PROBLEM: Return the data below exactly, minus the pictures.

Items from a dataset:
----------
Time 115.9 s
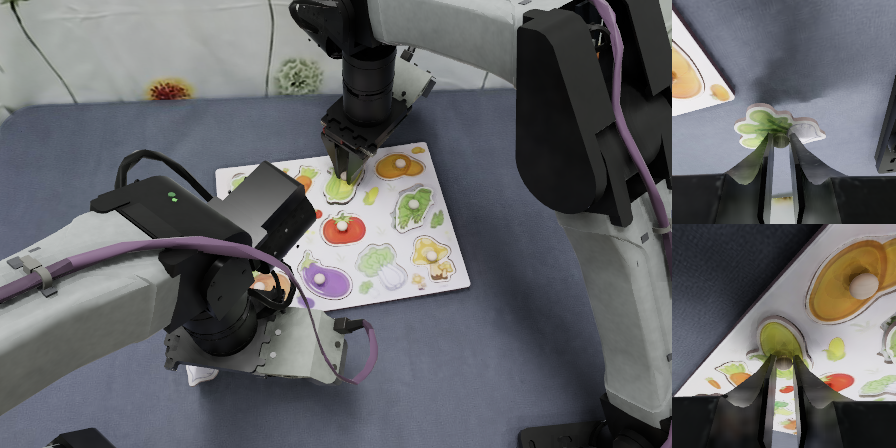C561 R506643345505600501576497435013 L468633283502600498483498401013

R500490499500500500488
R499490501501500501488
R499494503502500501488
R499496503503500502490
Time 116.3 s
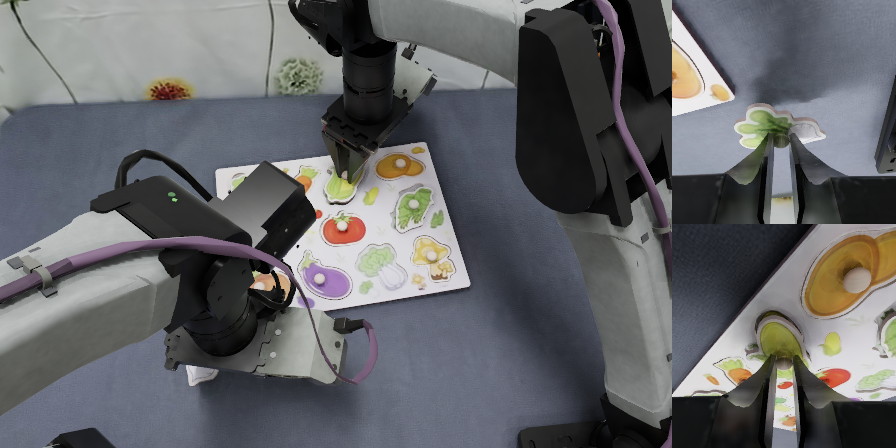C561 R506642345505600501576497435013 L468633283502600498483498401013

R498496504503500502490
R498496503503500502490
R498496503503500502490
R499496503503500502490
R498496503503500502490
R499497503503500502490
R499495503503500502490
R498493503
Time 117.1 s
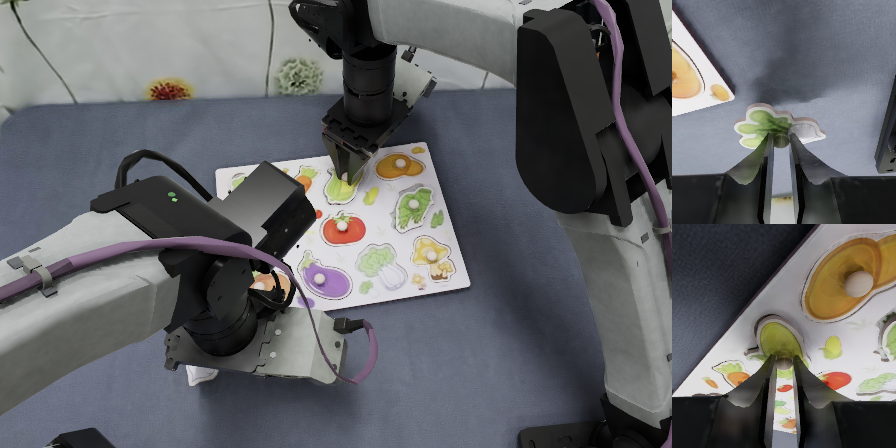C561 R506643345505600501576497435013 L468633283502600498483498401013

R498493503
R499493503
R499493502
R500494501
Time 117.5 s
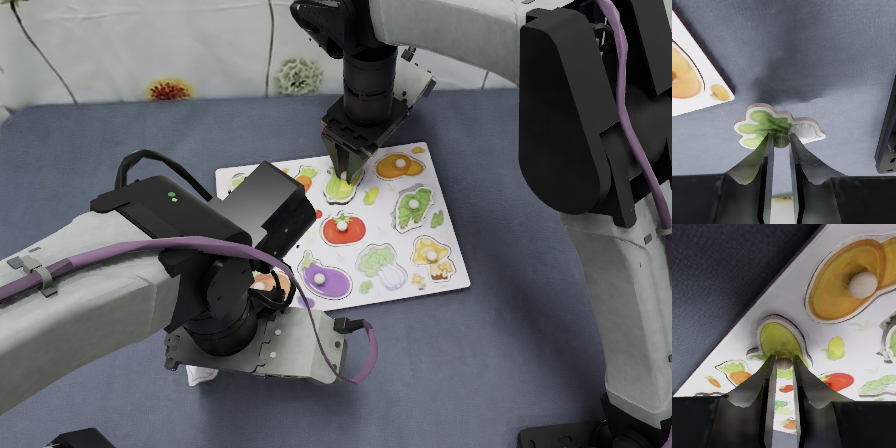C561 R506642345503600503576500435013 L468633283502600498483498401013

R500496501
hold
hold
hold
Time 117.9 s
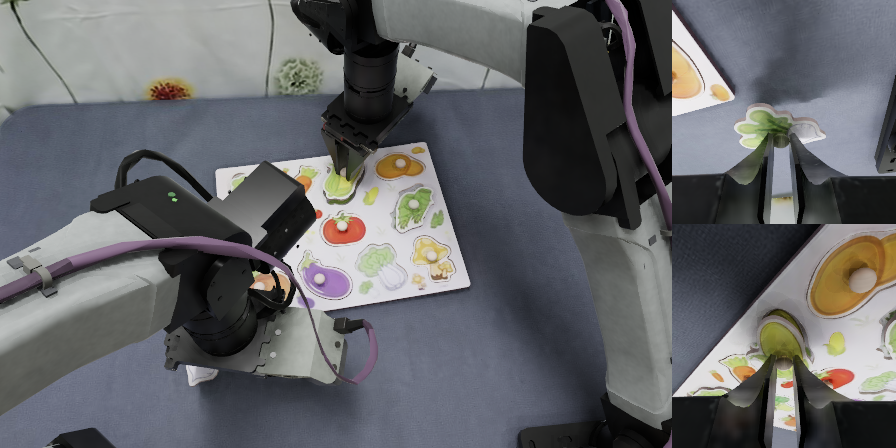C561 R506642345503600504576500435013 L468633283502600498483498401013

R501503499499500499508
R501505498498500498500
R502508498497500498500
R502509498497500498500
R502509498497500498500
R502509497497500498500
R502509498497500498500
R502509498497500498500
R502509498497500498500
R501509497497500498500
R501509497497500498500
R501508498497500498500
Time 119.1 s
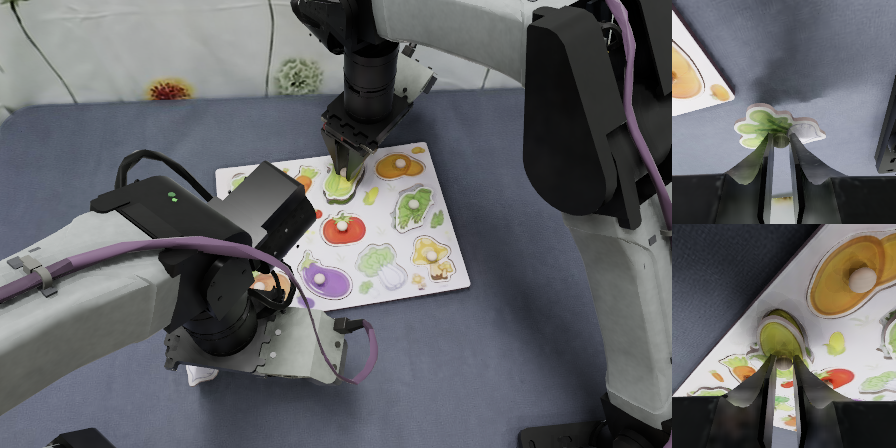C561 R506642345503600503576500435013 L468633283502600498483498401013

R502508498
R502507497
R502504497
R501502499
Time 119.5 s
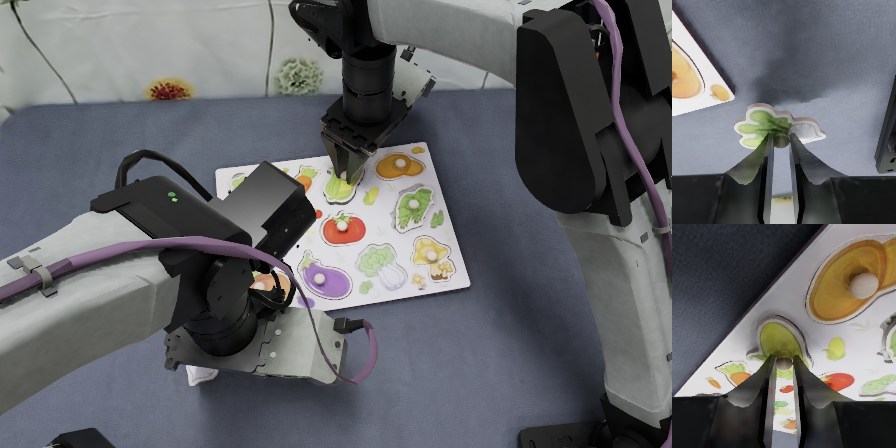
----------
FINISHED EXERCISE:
Time 115.9 s
C561 R506643345505600501576497435013 L468633283502600498483498401013

R500490499500500500488
R499490501501500501488
R499494503502500501488
R499496503503500502490
Time 116.3 s
C561 R506642345505600501576497435013 L468633283502600498483498401013

R498496504503500502490
R498496503503500502490
R498496503503500502490
R499496503503500502490
R498496503503500502490
R499497503503500502490
R499495503503500502490
R498493503
Time 117.1 s
C561 R506643345505600501576497435013 L468633283502600498483498401013

R498493503
R499493503
R499493502
R500494501
Time 117.5 s
C561 R506642345503600503576500435013 L468633283502600498483498401013

R500496501
hold
hold
hold
Time 117.9 s
C561 R506642345503600504576500435013 L468633283502600498483498401013

R501503499499500499508
R501505498498500498500
R502508498497500498500
R502509498497500498500
R502509498497500498500
R502509497497500498500
R502509498497500498500
R502509498497500498500
R502509498497500498500
R501509497497500498500
R501509497497500498500
R501508498497500498500
Time 119.1 s
C561 R506642345503600503576500435013 L468633283502600498483498401013

R502508498
R502507497
R502504497
R501502499
Time 119.5 s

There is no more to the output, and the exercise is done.